Ling Qingge and the Dream Horse, Gallop 6: Different Voices And Different Songs
Ling Qingge did not get far, nor did she intend to. After a moment's thought she decided to visit with Lightning, and then find one of the training grounds and camp out there. It would leave her available if need be, and it'd allow her to test how much the mistress of the house was going to respect her decision. Ling Qi could no doubt track her down, because she wasn't going to try to sneak and hide. Perhaps she would not see Ling Qingge as a weak child to be coddled as if she were not a cultivator in her own right.
She knew she was taking it worse than she should, but was there anything more outrageous than to meet yourself and find that yourself seems to be… so different? And yet so similar? Older and…
So she enjoyed her time with Lightning and then pitched a tent in a training area with some trees, something that could also pass for a park. It was beautiful out there, one of those gardens that sought to be otherworldly and yet thankfully failed. Because the world was wider and stranger than people thought, and so to be truly otherworldly would be to be dull and as lame as a horse ridden badly, limping along without anything worth noting.
She set up a tent, one of the basic sorts, assembling it into passability easily enough, and deciding to go with dried trail rations for the moment. She didn't need to eat that often, of course, but she liked to have a routine, and so it was her way to more often eat a little bit every day rather than what some Cultivators she knew did. They waited as long as they could and then feasted as if there was nothing they loved more than food, and then they were gone for a while. But some nuts, some dried berries, dried meats as well… it was all the body needed, at least all it needed on a night like this.
It really was a fine summer night, and so she spent at least a few of the hours that she'd have been sleeping if she was mortal just staring up at the stars in the sky. They really were something, she thought, aware of how cliched the thought was. But it was an honest thought, and so she allowed it. When she slept, the little she was required to--and a little more than she had to--she dreamed of nothing more than sights and sounds, of the pattern and weave of the world, the smell of flowers and grass, and further on the breeze other scents that a mortal would not be able to smell.
The world was this majesty and also the dung that was everywhere, the sweat and labor, the tired bones of horses pushed too hard, the sunken faces of mortals speeding towards death… and of course, Immortals are not actually immortal.

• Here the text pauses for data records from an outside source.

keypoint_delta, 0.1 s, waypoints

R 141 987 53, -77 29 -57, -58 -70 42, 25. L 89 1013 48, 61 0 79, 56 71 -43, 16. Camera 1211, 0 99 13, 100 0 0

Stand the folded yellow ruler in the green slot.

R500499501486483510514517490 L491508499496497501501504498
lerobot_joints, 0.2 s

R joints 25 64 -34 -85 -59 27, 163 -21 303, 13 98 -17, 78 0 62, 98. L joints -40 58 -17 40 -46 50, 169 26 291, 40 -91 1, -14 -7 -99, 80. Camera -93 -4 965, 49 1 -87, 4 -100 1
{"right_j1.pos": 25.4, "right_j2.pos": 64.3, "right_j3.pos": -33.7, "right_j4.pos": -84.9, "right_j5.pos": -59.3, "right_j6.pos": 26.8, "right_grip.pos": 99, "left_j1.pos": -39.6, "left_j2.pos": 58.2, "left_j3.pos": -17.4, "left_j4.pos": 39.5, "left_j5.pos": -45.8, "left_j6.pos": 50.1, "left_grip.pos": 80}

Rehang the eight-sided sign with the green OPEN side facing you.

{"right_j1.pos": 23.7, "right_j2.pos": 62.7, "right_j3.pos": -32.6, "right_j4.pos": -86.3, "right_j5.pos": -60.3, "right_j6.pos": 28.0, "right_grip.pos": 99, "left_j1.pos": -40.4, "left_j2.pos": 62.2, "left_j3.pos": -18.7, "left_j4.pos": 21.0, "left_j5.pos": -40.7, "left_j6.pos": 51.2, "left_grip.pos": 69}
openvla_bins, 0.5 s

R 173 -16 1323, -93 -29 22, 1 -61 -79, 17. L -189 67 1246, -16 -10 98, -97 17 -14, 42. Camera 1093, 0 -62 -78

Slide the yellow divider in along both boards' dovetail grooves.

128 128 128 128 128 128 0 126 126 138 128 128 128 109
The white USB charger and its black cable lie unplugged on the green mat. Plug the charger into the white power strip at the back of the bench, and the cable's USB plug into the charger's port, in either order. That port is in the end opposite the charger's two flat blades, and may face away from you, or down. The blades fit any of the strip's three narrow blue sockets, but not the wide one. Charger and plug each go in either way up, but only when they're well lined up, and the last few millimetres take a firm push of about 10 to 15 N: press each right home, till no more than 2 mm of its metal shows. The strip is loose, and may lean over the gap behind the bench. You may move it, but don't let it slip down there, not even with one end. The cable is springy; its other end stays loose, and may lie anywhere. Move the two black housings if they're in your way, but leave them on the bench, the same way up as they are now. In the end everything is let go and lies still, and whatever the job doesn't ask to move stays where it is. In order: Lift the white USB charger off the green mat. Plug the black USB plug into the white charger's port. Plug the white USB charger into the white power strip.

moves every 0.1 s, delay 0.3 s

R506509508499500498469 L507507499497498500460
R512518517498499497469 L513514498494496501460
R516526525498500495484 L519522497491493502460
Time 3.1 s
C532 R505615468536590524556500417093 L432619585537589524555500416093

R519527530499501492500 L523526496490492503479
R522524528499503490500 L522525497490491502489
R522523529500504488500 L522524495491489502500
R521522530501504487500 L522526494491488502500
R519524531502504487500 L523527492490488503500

There was a lot to think of, but that was not at all the same as having many answers.
In fact it was the opposite.
She just thought and thought, and eventually slept and when she did, dozing more than she had to, she saw things. She wasn't sure what they were, but they were… flashes. Flashes she shouldn't have, because they did not quite fit. It was as if they were another person's dreams, dreams of the texture of scratchy sheets, of the smell of far too much perfume, of a thousand little scents just like that which couldn't ever quite become something coherent, let alone something she could understand.

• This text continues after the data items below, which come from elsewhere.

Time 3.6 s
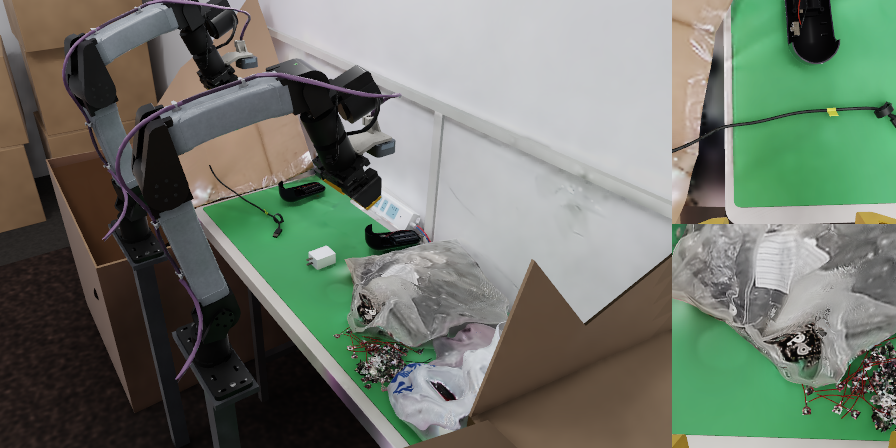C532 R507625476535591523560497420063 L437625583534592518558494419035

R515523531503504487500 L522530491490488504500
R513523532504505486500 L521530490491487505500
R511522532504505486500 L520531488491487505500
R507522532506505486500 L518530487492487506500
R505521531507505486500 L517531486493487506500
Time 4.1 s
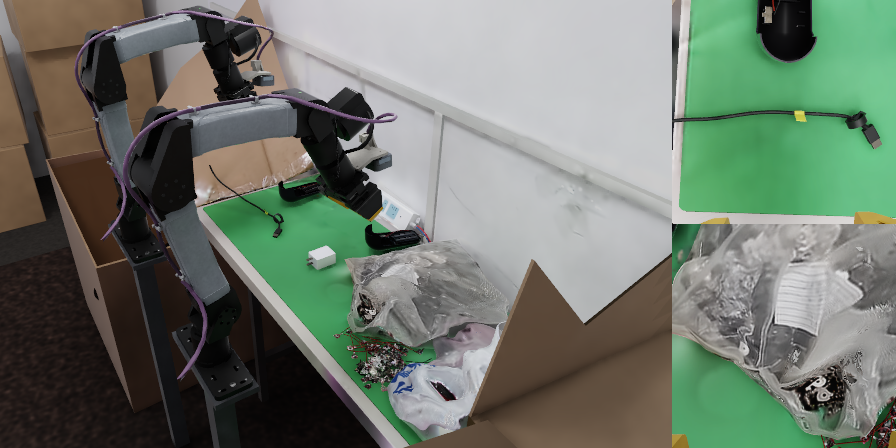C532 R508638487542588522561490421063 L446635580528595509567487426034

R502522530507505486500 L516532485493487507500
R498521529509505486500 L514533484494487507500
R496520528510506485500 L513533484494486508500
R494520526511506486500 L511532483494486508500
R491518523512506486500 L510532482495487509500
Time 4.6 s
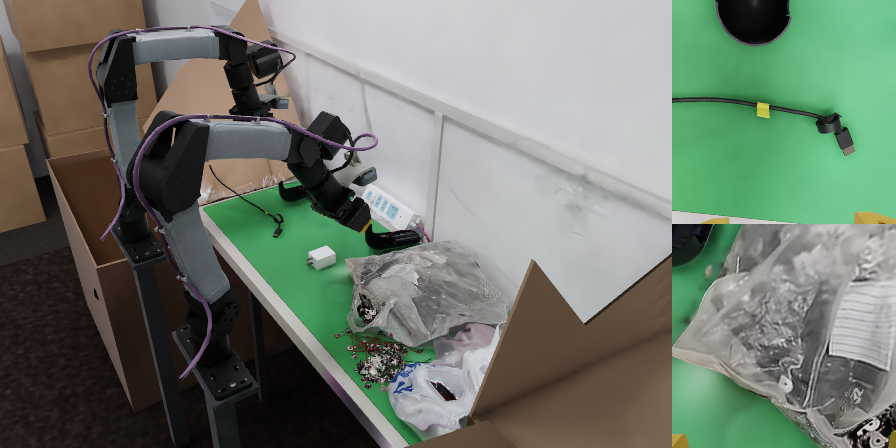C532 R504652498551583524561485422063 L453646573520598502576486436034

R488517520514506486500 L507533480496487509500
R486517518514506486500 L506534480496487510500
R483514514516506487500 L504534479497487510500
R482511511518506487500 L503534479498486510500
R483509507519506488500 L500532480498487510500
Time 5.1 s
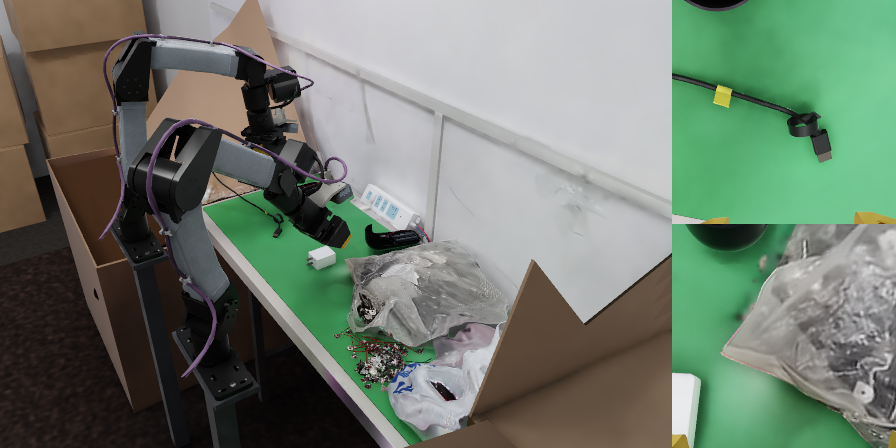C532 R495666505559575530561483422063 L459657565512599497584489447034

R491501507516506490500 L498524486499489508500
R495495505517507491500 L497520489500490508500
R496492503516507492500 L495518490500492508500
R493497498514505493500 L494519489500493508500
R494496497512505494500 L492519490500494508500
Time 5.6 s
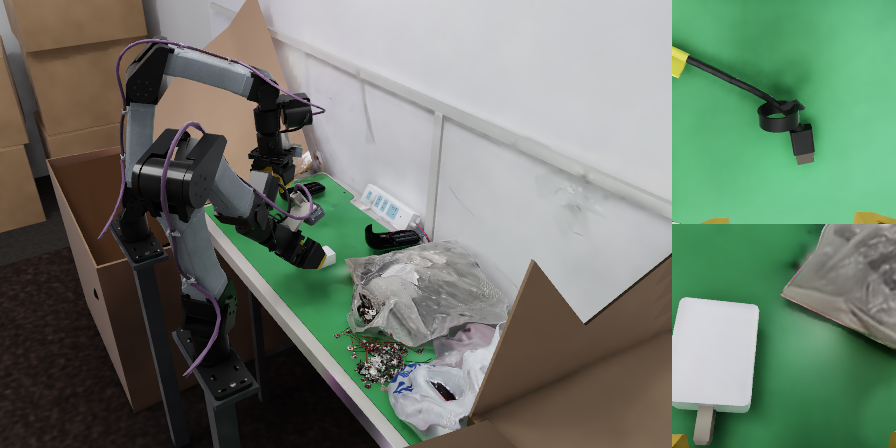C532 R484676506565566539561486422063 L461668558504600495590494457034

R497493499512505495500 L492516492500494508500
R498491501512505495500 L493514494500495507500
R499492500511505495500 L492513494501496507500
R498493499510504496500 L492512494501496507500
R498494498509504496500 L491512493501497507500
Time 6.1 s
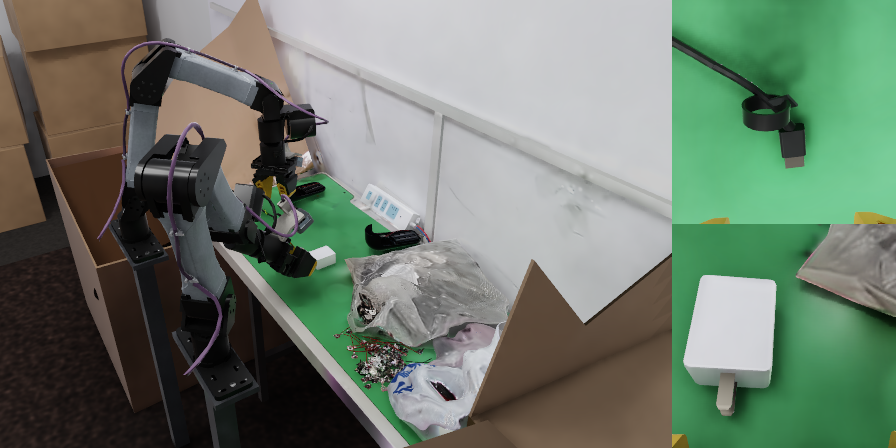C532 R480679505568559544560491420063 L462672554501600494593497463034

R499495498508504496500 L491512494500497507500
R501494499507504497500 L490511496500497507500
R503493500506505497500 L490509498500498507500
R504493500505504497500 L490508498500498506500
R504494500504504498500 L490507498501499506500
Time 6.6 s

She woke up a little groggy, which she knew was just her remembering immortality. She wasn't actually groggy, it was just that her mind was used to being groggy after weird dreams, and so it was that she could shake off this false grogginess in just a moment and notice that someone was standing outside the tent.
She checked to see that her hair was in decent condition, using a horse-brush to try to get it in something like a semblance of control. Then she evaluated the odds and knew…
Yes.
When she opened her tent, she found herself staring at Ling Qi.

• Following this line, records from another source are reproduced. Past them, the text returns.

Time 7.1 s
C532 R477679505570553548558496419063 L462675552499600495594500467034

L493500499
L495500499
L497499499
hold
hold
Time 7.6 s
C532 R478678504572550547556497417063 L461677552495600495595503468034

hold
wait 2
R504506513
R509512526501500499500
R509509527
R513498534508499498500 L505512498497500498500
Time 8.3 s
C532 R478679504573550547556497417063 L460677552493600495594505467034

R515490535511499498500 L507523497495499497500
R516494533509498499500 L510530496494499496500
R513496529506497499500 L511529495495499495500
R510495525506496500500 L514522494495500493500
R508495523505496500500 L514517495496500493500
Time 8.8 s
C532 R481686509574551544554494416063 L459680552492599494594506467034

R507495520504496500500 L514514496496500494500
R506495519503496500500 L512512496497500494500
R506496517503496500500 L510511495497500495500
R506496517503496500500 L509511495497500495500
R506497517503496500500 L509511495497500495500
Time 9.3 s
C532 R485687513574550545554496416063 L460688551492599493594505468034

"Good morning," Ling Qi said, and behind her was skipping the ice spirit girl, a frozen girl peering at her curiously. "This is the training ground that I usually use, and so I… thought I'd ask if you wanted to exchange pointers and talk about Cultivation?"
She had a carefully controlled voice, but she heard the note of actual eagerness and curiosity, the bit of tone that indicated that Ling Qi had reasons to be here. Ling Qingge rubbed her eyes for a moment, quickly waking up.
"Were you sleeping? Why?" Ling Qi asked.
"There's value in the motions, and I usually like what I dream," Ling Qingge said, though from the wrinkle of Ling Qi's nose at that--she certainly seems like the sort that does not forget mortal needs, perhaps, but is happy to be mostly past them--she should have told the other story, the one that was almost true, about her hand-crafted Cultivation Art. "It's why I also eat regularly, if not that much." She could really treat herself, and that too would fit her cultivation art, but it felt like a choice that'd leave her too vulnerable.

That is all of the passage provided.